When Appearance Is Part of the Product
In bakery and confectionery, the ingredient is often the finish. The sesame seeds on a burger bun, the white coating on a tahini sweet, the topping on a flatbread — these are the details that consumers notice, that food photographers frame, and that product developers specify with precision.
For these applications, Natural White Sesame is not sufficient. The hull — the thin outer coat of the natural seed — introduces a slightly bitter edge, a coarser texture, and a less uniform appearance that premium bakery and confectionery products cannot accommodate.
Hulled Sesame Seeds solve all of this. And Gadhiya Group's Hulled Sesame does it to the exact standard that global food manufacturers, artisan bakeries, and confectionery brands require.
Natural vs Hulled: Understanding the Commercial Difference
The decision between natural and hulled sesame is not simply aesthetic. It has functional, flavour, and application implications that determine which format belongs in which product.

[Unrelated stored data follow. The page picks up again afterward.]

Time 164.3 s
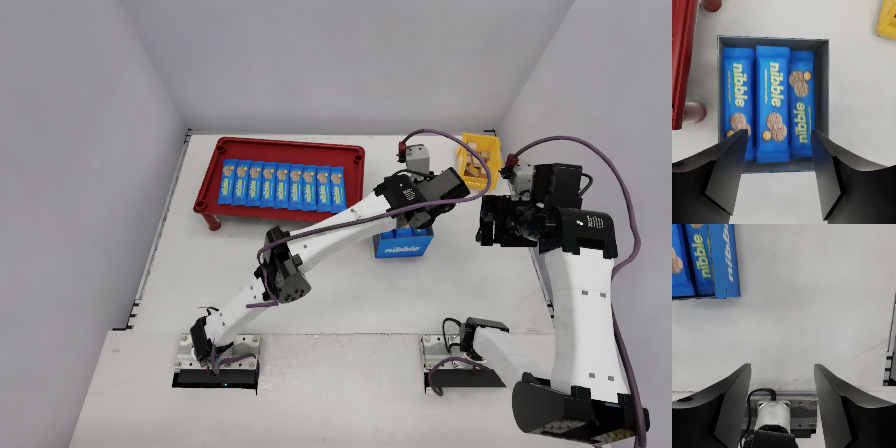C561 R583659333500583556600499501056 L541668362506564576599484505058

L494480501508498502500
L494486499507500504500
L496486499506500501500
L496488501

| Comparison Factor | Hulled Sesame Seeds | Natural White Sesame |
|---|---|---|
| Outer hull | Removed | Present |
| Colour | Bright white, ivory | Natural tan-white |
| Flavour | Mild, clean, slightly sweet | Slightly bitter, more pronounced |
| Texture | Smooth, soft surface | Slightly coarser |
| Visual appeal on product | Premium — bright white finish | Less clean visual impact |
| Moisture sensitivity | Higher post-hulling — requires controlled storage | More stable |
| Primary use | Bakery topping, confectionery, seasoning | Tahini, oil extraction, general topping |
| Processing step required | Yes — hulling adds value | No |
For any application where the sesame seed is visible on the finished product — and where that visibility is part of the product's appeal — hulled sesame is the correct choice. Gadhiya Group's Hulled Sesame Seeds deliver that clean, bright-white, visually premium result consistently.
The Hulling Process: Precision Over Speed
Hulling sesame requires removing the outer seed coat without damaging the kernel inside. Done incorrectly, it produces broken seeds, excessive moisture uptake, and a product that deteriorates faster in storage. Done well, it delivers a bright, intact, uniformly white kernel with the mild flavour and clean surface that bakery and confectionery applications demand.